Lapidary literary craftsman, expatriate, traveller, wanderer, quiet adventurer, bohemian, and half of one of the world’s most curious and beguiling marriages, Paul Bowles was one of the Twentieth Century’s finest writers, and in my estimation among America’s most superb ever.
Most famous for his early novel The Sheltering Sky, a tale of willful alienation, exotic escape, indifferent journeying and languorous self-jeopardy, very little else of his work has been appreciated by a broader audience. Yet, his other three full novels, Up Above The World, Let It Come Down, and Spider’s House offer the same compelling combination of existential drift, exotic peril, personal tumult and stimulation of the various senses. Spider’s House would have an extra resonance for contemporary readers, engaged as it is with Arab ways, and an Arab world in transition from indifferent colonialism to something else, the looming menace of the fundamentalism to come already evident to the present and observant, which Bowles impeccably was.
Paul Bowles lived the better part of his life an expatriate writing in Tangiers, though his writing career followed his earlier one as a successful composer of minimalist classical music and theatrical scores. Barely twenty, he had absconded from the University of Virginia to hang out in Gertrude Stein’s famous Paris salon, and soon after to study and travel with celebrated American composer Aaron Copland.
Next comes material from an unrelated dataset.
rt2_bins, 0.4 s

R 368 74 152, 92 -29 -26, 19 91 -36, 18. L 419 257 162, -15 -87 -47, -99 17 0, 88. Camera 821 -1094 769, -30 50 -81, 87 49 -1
Bowles has said that while living abroad with his wife Jane, he switched from composing music to writing, the principal pursuit of his wife Jane, ambient noise ever present in their various living quarters interfering with his compositional process to the point he finally gave it up.
Jane Bowles, a writer of repute herself, whose novel Two Serious Ladies is an idiosyncratic and mesmerizingly peculiar gem in its own right, was his partner in art and travel. Each of them existed somewhere on the sexual spectrum between asexual and bi-sexual, and romantically operated independently and as a unit, often traveling together, often traveling apart, both writing with the immediate support and assistance of the other.
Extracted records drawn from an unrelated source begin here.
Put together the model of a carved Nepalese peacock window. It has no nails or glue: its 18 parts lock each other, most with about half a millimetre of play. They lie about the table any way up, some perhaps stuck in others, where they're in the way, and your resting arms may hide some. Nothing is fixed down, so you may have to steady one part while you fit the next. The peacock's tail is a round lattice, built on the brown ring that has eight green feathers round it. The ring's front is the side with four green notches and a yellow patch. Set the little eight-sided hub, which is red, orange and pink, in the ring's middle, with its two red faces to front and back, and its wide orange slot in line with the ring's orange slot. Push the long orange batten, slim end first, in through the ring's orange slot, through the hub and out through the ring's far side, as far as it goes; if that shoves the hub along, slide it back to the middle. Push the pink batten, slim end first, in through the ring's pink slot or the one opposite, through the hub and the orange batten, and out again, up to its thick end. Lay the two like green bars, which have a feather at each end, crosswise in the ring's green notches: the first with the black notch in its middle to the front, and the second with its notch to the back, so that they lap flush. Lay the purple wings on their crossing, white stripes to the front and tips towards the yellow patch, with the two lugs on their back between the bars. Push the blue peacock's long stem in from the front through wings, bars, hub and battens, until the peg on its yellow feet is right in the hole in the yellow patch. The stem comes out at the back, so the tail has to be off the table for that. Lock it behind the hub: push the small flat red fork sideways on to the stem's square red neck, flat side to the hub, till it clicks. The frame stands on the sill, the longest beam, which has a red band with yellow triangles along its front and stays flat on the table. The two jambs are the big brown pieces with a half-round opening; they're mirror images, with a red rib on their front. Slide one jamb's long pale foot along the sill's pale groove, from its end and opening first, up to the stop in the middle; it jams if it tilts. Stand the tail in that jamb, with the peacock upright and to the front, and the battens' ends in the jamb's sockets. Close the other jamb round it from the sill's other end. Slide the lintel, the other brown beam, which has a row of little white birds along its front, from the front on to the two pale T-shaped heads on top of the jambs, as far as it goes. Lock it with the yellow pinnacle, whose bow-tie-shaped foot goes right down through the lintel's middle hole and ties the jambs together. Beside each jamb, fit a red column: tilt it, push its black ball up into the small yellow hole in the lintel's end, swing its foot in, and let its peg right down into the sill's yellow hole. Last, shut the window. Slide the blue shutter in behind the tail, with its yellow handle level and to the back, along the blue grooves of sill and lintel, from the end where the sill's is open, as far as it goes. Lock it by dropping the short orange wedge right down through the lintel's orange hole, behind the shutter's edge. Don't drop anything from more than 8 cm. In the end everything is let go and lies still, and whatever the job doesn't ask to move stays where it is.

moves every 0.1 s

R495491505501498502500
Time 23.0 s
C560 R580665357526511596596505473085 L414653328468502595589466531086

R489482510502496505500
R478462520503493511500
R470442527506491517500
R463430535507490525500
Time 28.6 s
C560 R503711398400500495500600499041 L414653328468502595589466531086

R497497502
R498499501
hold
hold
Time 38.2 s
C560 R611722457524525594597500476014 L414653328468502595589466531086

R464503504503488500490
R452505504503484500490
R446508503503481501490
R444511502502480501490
Endearing to bohemians everywhere was the proliferation in Bowles’ novels and stories of the indigenous North African version of Chronic, called kif, smoked often and everywhere, and eaten in a fig or date pastry/brownie concoction known as majoun. Excellent with mint tea.
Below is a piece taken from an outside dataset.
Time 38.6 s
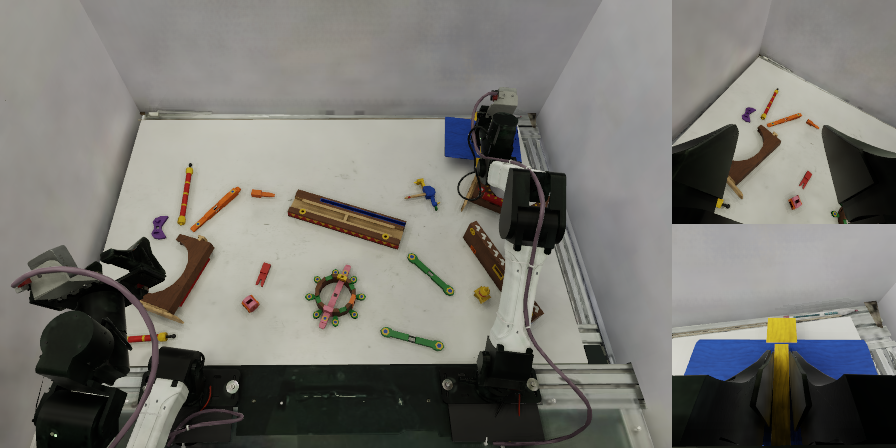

Celebrated in some circles more for the icy craftsmanship, sublimity, elegance and rapidly unexpected appearance of casual brutality in his prolific short stories, most of Bowles’ writing depended in varying degrees on the cultural misapprehension of Westerners in distant lands, the pleasures and perils of remoteness, physical and otherwise. Bowles’ stories are the proverbial page-turners, and one usually departs them with a distinct sense that well-meaningness is of little use in the wrong place, that one confuses the ostensibly simple with the benign at great peril, that strange excitements and pleasures of exoticism are exceedingly tantalizing until they are not. Perhaps the most enticing groupings of stories, aside from the comprehensive Collected Stories, are the volumes entitled The Delicate Prey and A Distant Episode.
Bowles documented much of his multitude of travels in straightforward autobiographical writing and memoirs, books such as Without Stopping, and Their Heads Are Green And Their Hands Are Blue.
Throughout his life, Bowles also recorded a considerable amount of indigenous Moroccan music, as well as writing down and subsequently translating intoxicating tales rendered by several outstanding Moroccan storytellers, in particular the marvel Mohammed Mrbat. These yarns share with Bowles’ writing a surprising kind of magic wrought with mystifyingly evocative, spellbinding leanness.